Step 0 sounds so easy. Until you realize __time__ exists. Then you take that away, and you find out that some compiler heuristics might not be deterministic.
Then you discover -frandom-seed - and go ballistic when you read "but it should be a different seed for each sourcefile"
Then you figure out your linker likes emitting a timestamp in object files. Then you discover /Brepro (if you're lucky enough to use lld-link.
Then you used to discover that Win7's app compat db expected a "real" timestamp, and a hash just won't do. (Thank God, that's dead now). This is usually the part where you start questioning your life choices.
Then somebody comes to your desk and asks if you can also make partial rebuilds deterministic.
On the upside, step 1 is usually quick, there will be no tests.
Though in the last 6 years I've seen at least one case where truly deterministic builds mattered:
A performance bug only happens when a malloc() during init was not aligned to 32 bytes, glibc on x86_64 only guaranteed 16 bytes, but depending on what alloc / dealloc happened before it may just land on 32 bytes boundary.
The alloc / dealloc sequence before that point was pretty deterministic, however there were a few strings containing __FILE__. And gitlab runner checked-out codes to a path with random number (or an index? I don't remember) without -ffile-prefix-map or $PWD trick so its length varies.
It is really nice to have determinatistic builds when doing estetic clean ups, to verify that the code does not change, or inspecting changes in the assembly code and limit the scope of change to just the affected code.
Often yes. Sometimes, no. You haven't enjoyed C++ until you get reports of the app intermittently crashing, and your build at the same version just won't.
But yes, if the goal is "slap it all in a container", that's probably good and at least somewhat reproducible. We aren't Python here! ;)
> Often yes. Sometimes, no. You haven't enjoyed C++ until you get reports of the app intermittently crashing, and your build at the same version just won't.
That's okay, it's probably just some bank in a random country that requires some software package to be installed, presumably in the interest of security, which injects a dll into every process on the machine and unsurprisingly has a bug which causes your process to crash at random in only that part of the world.
> some software package to be installed, presumably in the interest of security, which injects a dll into every process on the machine
You don't even have to get that far. Shell extensions (for file open or save dialogs) and printer drivers also introduce arbitrary DLLs to your processes. And some of them are compiled in an old version of IIRC Delphi or Turbo Pascal, which on the DLL startup code unconditionally changes the floating point control word to something which causes unexpected behavior in some framework you're using.

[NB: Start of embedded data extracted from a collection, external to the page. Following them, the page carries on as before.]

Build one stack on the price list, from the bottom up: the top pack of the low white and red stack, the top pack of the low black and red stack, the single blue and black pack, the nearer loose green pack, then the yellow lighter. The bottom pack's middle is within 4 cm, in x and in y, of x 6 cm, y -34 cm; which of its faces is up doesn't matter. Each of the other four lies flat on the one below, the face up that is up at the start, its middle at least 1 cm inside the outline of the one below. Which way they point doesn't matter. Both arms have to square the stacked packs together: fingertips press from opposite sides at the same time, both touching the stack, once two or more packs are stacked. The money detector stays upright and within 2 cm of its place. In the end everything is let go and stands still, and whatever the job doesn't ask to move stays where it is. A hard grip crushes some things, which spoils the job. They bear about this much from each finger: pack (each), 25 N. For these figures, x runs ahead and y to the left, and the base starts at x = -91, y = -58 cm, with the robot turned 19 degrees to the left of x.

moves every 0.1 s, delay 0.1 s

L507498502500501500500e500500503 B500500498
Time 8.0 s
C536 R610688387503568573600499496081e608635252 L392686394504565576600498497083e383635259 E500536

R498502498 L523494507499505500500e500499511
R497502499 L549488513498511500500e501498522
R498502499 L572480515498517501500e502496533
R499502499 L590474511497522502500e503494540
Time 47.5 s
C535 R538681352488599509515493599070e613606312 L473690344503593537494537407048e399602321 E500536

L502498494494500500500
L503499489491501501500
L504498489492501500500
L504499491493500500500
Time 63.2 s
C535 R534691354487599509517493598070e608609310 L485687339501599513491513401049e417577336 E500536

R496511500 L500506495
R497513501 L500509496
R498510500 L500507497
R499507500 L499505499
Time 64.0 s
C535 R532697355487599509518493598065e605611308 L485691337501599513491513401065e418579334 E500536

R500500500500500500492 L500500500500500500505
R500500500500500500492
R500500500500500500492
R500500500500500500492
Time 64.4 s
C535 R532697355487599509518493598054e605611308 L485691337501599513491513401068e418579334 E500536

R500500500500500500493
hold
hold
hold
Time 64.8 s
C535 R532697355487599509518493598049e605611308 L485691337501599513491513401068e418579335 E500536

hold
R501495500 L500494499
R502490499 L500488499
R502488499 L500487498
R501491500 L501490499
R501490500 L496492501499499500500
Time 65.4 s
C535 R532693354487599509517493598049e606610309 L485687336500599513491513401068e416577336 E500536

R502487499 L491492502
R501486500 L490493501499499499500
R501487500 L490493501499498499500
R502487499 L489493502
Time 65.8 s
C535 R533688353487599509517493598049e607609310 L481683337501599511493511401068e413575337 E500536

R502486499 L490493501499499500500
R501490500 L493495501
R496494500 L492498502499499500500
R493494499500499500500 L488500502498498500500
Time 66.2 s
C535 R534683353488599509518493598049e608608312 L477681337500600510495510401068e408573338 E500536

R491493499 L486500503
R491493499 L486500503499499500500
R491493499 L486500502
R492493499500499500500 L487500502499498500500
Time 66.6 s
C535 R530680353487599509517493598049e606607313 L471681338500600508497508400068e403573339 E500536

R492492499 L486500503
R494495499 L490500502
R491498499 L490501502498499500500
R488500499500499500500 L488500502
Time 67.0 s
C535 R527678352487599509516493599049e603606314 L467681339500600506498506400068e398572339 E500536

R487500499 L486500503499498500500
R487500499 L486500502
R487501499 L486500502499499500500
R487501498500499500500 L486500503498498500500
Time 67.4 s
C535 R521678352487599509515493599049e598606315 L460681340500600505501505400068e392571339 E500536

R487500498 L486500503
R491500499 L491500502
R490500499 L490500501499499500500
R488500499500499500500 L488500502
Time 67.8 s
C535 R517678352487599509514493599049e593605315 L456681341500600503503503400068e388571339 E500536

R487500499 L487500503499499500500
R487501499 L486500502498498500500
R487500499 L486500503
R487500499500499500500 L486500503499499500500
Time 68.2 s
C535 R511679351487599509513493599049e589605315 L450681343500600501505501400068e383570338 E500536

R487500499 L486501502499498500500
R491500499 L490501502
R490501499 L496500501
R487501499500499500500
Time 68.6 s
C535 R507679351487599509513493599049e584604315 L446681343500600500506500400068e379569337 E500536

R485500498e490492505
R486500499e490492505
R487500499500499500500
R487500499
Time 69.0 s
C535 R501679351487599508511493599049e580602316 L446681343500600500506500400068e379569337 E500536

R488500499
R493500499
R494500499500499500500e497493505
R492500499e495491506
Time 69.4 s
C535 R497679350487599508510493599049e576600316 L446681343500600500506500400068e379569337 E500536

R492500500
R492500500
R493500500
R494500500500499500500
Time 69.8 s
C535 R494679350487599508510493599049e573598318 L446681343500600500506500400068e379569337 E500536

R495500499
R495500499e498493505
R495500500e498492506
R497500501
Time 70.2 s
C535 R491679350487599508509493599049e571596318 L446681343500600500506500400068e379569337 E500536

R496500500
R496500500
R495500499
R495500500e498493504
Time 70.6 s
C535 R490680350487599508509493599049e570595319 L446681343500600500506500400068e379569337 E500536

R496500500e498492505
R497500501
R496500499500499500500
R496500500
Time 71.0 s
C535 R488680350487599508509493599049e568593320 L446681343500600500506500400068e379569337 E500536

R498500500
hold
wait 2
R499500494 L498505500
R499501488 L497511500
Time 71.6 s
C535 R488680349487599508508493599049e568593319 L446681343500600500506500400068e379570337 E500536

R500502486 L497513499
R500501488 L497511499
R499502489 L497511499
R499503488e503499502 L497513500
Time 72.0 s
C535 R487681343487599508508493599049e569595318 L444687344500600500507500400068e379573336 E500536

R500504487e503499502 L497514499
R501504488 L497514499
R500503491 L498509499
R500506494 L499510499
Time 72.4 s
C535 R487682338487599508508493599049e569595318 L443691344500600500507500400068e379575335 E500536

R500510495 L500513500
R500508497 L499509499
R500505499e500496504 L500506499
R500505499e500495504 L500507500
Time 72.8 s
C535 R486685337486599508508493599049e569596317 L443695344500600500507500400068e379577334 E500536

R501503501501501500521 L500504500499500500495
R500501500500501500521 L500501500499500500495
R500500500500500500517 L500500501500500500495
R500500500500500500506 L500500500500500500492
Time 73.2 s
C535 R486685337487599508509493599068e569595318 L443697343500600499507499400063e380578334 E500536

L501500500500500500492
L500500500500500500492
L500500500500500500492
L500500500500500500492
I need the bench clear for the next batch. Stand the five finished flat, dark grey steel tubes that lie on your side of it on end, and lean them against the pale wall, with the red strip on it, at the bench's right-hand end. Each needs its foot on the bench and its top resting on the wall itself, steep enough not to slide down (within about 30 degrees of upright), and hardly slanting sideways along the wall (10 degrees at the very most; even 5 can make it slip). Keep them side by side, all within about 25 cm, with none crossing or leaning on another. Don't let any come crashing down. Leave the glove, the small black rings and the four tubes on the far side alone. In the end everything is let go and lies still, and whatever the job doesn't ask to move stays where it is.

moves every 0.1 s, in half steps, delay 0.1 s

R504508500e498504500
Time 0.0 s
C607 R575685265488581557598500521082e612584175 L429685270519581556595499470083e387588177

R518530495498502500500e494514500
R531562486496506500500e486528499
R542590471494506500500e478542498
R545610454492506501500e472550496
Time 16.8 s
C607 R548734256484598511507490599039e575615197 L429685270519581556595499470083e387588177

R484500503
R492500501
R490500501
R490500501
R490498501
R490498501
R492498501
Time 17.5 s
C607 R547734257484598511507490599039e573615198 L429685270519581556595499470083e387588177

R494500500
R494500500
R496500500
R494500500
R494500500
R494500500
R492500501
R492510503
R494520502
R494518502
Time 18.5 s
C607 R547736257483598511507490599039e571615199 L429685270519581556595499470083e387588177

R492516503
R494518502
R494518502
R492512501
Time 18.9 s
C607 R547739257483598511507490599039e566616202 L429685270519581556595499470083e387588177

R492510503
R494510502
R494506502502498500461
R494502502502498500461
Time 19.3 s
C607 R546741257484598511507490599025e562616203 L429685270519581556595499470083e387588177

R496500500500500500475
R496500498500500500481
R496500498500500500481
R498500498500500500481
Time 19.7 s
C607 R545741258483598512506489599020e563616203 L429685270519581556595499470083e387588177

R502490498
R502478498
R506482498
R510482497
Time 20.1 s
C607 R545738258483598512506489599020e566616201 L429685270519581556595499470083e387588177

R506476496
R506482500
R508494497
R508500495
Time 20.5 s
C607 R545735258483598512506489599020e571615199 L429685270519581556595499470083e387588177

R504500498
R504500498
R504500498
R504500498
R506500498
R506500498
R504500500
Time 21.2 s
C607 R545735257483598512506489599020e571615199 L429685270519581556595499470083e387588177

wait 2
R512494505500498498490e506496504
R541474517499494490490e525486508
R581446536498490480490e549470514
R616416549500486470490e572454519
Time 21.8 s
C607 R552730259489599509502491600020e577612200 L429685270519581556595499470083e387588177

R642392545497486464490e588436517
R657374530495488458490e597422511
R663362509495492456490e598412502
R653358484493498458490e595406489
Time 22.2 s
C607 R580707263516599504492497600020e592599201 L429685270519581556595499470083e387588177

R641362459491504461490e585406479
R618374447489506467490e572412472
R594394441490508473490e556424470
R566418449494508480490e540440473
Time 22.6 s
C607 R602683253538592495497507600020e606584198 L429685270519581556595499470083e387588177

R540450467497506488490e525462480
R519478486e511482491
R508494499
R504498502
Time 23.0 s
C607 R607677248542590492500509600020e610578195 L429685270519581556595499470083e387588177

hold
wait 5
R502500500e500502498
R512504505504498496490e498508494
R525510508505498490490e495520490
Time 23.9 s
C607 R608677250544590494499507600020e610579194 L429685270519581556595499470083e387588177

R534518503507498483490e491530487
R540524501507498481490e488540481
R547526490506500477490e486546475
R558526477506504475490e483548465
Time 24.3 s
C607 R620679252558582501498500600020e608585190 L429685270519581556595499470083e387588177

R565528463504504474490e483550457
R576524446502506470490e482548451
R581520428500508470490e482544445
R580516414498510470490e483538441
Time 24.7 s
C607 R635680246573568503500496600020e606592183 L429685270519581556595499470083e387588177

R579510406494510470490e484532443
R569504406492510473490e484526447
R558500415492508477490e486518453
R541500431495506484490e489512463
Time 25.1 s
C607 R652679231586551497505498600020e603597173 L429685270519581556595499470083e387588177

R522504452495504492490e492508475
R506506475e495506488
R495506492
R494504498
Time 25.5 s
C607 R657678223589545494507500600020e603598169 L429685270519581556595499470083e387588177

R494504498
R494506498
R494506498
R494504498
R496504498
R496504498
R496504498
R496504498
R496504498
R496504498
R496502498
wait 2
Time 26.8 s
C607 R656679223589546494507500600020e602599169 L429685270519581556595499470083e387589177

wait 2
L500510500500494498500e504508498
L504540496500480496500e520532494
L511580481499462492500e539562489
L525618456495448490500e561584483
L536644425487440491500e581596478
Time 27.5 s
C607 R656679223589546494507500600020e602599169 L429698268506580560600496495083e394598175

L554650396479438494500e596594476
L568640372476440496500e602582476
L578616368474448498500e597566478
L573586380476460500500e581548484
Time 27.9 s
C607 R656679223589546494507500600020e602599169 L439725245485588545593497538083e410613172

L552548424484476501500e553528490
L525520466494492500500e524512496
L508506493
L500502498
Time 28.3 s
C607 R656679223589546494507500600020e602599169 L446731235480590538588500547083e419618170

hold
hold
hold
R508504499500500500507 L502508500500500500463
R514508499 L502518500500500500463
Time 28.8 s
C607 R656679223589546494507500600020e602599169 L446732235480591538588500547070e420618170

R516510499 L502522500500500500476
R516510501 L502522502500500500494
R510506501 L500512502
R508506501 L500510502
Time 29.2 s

(We ended up wrapping all calls to file open or save or print dialogs with code to save and restore the floating point control word, just in case they had loaded one of these annoying DLLs.)
That's probably reading uninitialized memory. You can get away with that for a VERY long time, until you can't. See the earlier valgrind recommendation.
But that sort of report isn't a deep mystery, it's just a specific class of bug. Given the description, you've got a pretty good idea of what you're looking for.
... until the cause is really and truly a non-deterministic build. Trust me, been there.
For a long-ago example: I worked on a project that had an optimizer that used time-bounded simulated annealing to optimize. No two builds ever the same. It was "great".
yeah I don't think OP is talking about byte perfect determinism, they just want CI not to explode. that's the triage goal, byte perfect determinism is not your first priority when stopping the bleeding on a legacy c++ project
> Then somebody comes to your desk and asks if you can also make partial rebuilds deterministic.
This is a good guy. Knows what they need, knows you are smart enough to potentially finally slay the dragon, will fight the bureaucracy on your behalf. Asking a hard ask is rarely beneficial for the asker on the failure side. Don't burn yourself out for it though and don't be afraid to ask hard favors from the asker.
> The string can either be a number (decimal, octal or hex) or an arbitrary string (in which case it’s converted to a number by computing CRC32).
> The string should be different for every file you compile.
So basically just pass in the project relative path to the file into random-seed and you'll be fine. It's a shame the guidance doesn't explain why the string should be different because that feels like it could be advice that's not rooted in any technical reality.
__time__ isn't actually that bad as it's an anti-pattern and much better for the build system to inject the build time explicitly as an input macro (if your software needs it for UX purposes).
__FILE__ is the more annoying one but can be solved through fmacro-prefix-map.
Then you discover -frandom-seed - and go ballistic when you read "but it should be a different seed for each sourcefile"
Then you figure out your linker likes emitting a timestamp in object files. Then you discover /Brepro (if you're lucky enough to use lld-link.
Then you used to discover that Win7's app compat db expected a "real" timestamp, and a hash just won't do. (Thank God, that's dead now). This is usually the part where you start questioning your life choices.
Then somebody comes to your desk and asks if you can also make partial rebuilds deterministic.
On the upside, step 1 is usually quick, there will be no tests.